Yo asentía. Ella me abrazaba y me decía, “Ya pasó, mi amor, ya pasó.” Pero no había pasado. Seguía pasando cada noche en mi cabeza. Una noche, a finales de octubre, Lupita me encontró en la sala a las 4 de la madrugada con mapas de Kitupán extendidos en la mesa. Había marcado con plumón rojo la casa de seguridad, con plumón azul el lugar donde decomizamos los coches monstruo, con plumón verde las rutas de escape posibles.

 Estaba midiendo distancias, calculando tiempos, tratando de entender cómo nos había ganado. “Rodrigo, esto no es sano”, me dijo Lupita. Ya no eres el mismo desde que regresaste de ese operativo. No duermes, casi no comes y cuando Miguel te habla es como si no lo escucharas. Tenía razón, había cambiado. Algo se había roto dentro de mí en Quitupán.

 Lupita, yo estuve a 5 km del hombre más buscado de México. Le dije. 5 km. Esa es la distancia de aquí al centro de Tepic. Yo pude haberlo visto. Yo pude haberlo capturado, pero alguien le avisó que veníamos y me detuve. No podía decir más. Había firmado el acuerdo de confidencialidad. No fue tu culpa, me dijo Lupita tomando mis manos. Tú hiciste tu trabajo.

Decomizaron armas, decomizaron vehículos, salvaron vidas al quitar ese arsenal de las calles. Pero no se sentía como un triunfo, se sentía como un fracaso enorme. En noviembre comenzaron a llegar noticias preocupantes. El teniente Durán me llamó una noche y me dijo, “Navro, la inteligencia militar detectó que el CHNG está investigando quiénes participaron en el operativo de Quitupan.

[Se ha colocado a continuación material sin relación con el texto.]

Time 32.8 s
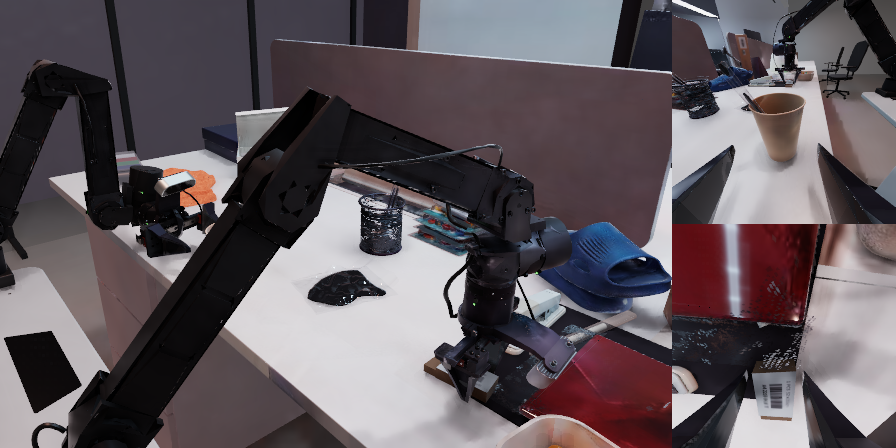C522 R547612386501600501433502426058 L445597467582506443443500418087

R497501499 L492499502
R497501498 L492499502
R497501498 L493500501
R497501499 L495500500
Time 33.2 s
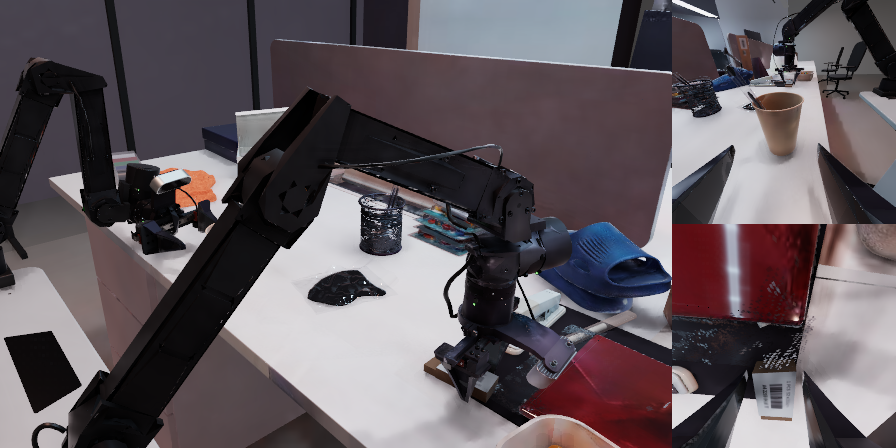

 Hay fotos tuyas en las conferencias de prensa. Tu nombre está en reportes periodísticos. Necesitas tener cuidado. Le pregunté qué tan peligroso era. Me dijo, “¿Recuerdas el operativo de 2015 donde derribaron el helicóptero militar? El CJNG rastreó a los familiares de los soldados que participaron. Atacaron casas, amenazaron esposas e hijos. Esto no es un juego, compa.

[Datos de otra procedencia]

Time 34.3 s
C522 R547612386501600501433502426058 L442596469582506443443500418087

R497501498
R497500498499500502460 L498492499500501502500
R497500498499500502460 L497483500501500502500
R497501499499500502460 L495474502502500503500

 Esa misma semana pusieron seguridad permanente afuera de mi casa en Guadalajara. Dos policías estatales en una patrulla vigilando 24 horas. Miguel, que tenía 6 años, me preguntó, “Papi, ¿por qué hay policías afuera? ¿Hicimos algo malo?” No supe qué responderle. Le dije, “No, mi hijo, es solo protección temporal. No te preocupes. Pero yo sí estaba preocupado.

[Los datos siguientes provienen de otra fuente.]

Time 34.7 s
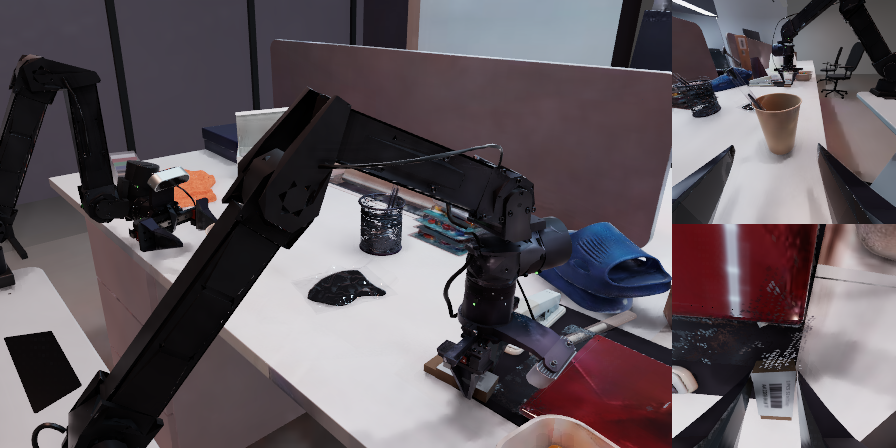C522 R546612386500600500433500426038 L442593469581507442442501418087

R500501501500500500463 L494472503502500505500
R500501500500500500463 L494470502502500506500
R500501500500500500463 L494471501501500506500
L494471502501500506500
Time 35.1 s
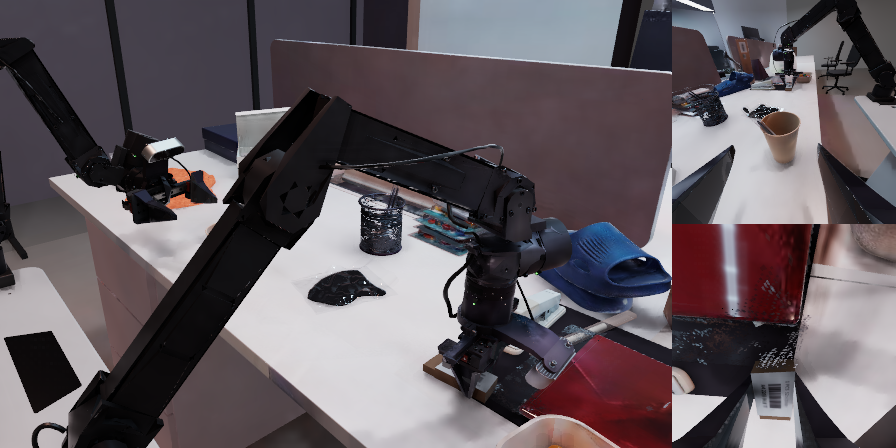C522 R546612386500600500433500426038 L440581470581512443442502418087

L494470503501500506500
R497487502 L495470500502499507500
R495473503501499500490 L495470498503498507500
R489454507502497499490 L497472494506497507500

Estaba aterrado. Había puesto en peligro a mi familia por estar a 5 km de un hombre que ni siquiera había visto. Una mañana de noviembre, después de otra noche sin dormir, decidí ir a la iglesia. Fui solo, sin decirle a Lupita. Manejé hasta Tepic y entré a la iglesia de San Francisco, la misma donde mi madre me llevaba de niño.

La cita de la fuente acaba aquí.